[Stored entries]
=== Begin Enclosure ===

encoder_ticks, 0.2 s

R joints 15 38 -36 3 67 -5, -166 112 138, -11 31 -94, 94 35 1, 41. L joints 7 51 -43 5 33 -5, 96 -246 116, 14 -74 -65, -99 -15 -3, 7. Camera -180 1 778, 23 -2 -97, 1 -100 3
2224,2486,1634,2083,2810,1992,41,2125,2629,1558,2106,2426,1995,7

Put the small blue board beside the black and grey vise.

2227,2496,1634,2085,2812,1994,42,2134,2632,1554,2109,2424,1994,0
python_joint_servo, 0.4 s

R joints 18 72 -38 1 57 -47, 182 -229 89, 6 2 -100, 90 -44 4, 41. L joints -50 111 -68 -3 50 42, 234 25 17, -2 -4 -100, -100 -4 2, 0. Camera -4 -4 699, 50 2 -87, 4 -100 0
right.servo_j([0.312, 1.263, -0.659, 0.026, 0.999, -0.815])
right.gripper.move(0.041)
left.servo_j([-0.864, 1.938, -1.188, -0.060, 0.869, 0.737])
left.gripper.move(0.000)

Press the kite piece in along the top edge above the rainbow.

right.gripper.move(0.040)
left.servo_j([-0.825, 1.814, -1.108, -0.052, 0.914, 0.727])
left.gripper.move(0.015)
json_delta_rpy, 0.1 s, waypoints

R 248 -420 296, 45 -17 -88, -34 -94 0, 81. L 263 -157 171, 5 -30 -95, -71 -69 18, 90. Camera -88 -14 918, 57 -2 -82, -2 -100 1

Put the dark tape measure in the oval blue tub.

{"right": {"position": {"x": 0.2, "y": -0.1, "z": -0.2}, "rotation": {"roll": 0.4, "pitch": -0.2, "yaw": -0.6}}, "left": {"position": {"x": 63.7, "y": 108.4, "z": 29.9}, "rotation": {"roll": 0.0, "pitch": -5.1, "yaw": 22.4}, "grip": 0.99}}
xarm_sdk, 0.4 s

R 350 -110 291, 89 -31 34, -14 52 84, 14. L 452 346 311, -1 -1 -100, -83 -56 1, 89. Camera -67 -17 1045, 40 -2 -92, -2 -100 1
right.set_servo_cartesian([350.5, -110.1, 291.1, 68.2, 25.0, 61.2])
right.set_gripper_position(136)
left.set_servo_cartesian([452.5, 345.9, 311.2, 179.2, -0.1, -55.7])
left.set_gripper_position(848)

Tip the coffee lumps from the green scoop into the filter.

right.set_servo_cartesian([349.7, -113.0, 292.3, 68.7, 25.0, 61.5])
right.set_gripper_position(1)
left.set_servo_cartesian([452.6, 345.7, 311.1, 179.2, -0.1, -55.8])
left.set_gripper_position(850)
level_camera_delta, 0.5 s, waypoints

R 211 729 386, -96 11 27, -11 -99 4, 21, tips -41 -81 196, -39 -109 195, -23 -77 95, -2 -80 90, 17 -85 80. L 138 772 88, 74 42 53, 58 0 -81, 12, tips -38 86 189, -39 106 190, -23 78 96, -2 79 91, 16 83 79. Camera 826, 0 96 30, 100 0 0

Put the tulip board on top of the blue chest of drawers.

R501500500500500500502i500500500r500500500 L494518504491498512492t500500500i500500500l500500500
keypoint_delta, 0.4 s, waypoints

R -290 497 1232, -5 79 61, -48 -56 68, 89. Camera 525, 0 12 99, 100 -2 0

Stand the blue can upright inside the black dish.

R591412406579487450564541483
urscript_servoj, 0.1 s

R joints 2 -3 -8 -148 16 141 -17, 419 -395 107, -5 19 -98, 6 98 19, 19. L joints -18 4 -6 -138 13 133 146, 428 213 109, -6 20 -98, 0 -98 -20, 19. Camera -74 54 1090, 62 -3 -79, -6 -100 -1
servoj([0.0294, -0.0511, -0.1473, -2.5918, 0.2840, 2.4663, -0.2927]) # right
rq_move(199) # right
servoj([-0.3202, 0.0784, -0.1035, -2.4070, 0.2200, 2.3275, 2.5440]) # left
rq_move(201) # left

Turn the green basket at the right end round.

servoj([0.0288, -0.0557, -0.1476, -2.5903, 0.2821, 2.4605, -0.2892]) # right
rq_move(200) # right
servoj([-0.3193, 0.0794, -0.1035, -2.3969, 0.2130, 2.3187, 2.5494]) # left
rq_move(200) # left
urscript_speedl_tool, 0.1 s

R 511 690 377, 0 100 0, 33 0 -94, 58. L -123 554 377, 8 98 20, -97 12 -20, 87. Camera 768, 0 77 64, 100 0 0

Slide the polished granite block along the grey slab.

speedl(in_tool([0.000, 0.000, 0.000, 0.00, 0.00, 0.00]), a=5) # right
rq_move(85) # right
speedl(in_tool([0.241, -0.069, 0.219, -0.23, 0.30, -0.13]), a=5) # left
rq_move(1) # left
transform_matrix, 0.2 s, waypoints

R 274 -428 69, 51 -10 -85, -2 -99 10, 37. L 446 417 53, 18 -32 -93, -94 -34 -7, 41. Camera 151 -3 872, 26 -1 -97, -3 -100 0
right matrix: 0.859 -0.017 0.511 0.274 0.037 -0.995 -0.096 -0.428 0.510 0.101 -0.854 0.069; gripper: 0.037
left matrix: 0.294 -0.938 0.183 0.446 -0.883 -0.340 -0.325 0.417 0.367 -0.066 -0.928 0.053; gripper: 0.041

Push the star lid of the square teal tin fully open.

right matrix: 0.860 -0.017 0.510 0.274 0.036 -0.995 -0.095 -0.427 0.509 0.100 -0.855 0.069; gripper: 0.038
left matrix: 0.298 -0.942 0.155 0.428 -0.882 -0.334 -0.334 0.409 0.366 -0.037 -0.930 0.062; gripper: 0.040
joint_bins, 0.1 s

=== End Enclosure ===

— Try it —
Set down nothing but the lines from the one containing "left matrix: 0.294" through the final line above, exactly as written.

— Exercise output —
left matrix: 0.294 -0.938 0.183 0.446 -0.883 -0.340 -0.325 0.417 0.367 -0.066 -0.928 0.053; gripper: 0.041

Push the star lid of the square teal tin fully open.

right matrix: 0.860 -0.017 0.510 0.274 0.036 -0.995 -0.095 -0.427 0.509 0.100 -0.855 0.069; gripper: 0.038
left matrix: 0.298 -0.942 0.155 0.428 -0.882 -0.334 -0.334 0.409 0.366 -0.037 -0.930 0.062; gripper: 0.040
joint_bins, 0.1 s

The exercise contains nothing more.